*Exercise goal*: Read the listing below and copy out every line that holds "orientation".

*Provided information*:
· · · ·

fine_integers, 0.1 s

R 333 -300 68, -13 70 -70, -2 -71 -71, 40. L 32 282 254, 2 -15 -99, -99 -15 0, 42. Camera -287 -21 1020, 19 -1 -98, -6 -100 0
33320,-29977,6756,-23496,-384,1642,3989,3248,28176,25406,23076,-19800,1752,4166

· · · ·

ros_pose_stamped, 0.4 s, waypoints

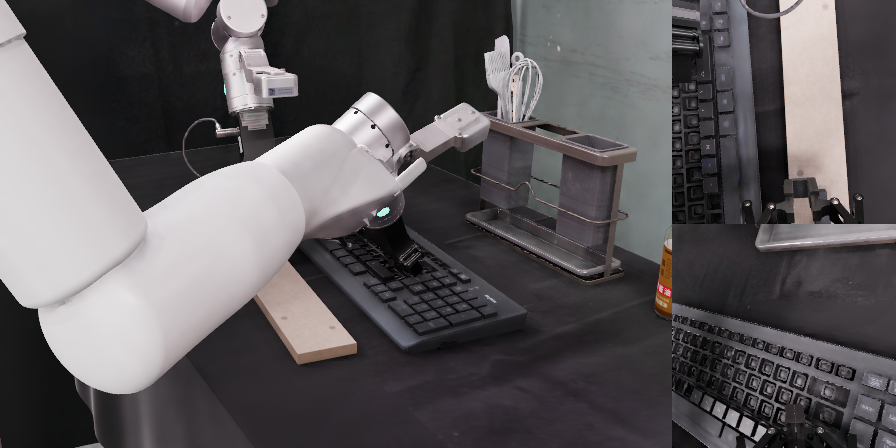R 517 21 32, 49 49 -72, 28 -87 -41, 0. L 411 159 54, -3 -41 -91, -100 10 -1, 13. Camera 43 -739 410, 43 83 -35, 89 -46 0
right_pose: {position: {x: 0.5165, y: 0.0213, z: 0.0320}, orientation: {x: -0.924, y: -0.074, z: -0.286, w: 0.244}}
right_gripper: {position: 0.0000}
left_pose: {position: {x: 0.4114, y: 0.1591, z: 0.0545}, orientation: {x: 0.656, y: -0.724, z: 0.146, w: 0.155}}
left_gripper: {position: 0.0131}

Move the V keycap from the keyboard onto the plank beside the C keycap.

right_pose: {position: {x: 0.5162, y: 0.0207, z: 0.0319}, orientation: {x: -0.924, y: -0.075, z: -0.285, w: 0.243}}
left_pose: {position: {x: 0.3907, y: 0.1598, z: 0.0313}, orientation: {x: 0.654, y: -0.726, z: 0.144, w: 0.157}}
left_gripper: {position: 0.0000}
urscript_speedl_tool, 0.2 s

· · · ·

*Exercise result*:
right_pose: {position: {x: 0.5165, y: 0.0213, z: 0.0320}, orientation: {x: -0.924, y: -0.074, z: -0.286, w: 0.244}}
left_pose: {position: {x: 0.4114, y: 0.1591, z: 0.0545}, orientation: {x: 0.656, y: -0.724, z: 0.146, w: 0.155}}
right_pose: {position: {x: 0.5162, y: 0.0207, z: 0.0319}, orientation: {x: -0.924, y: -0.075, z: -0.285, w: 0.243}}
left_pose: {position: {x: 0.3907, y: 0.1598, z: 0.0313}, orientation: {x: 0.654, y: -0.726, z: 0.144, w: 0.157}}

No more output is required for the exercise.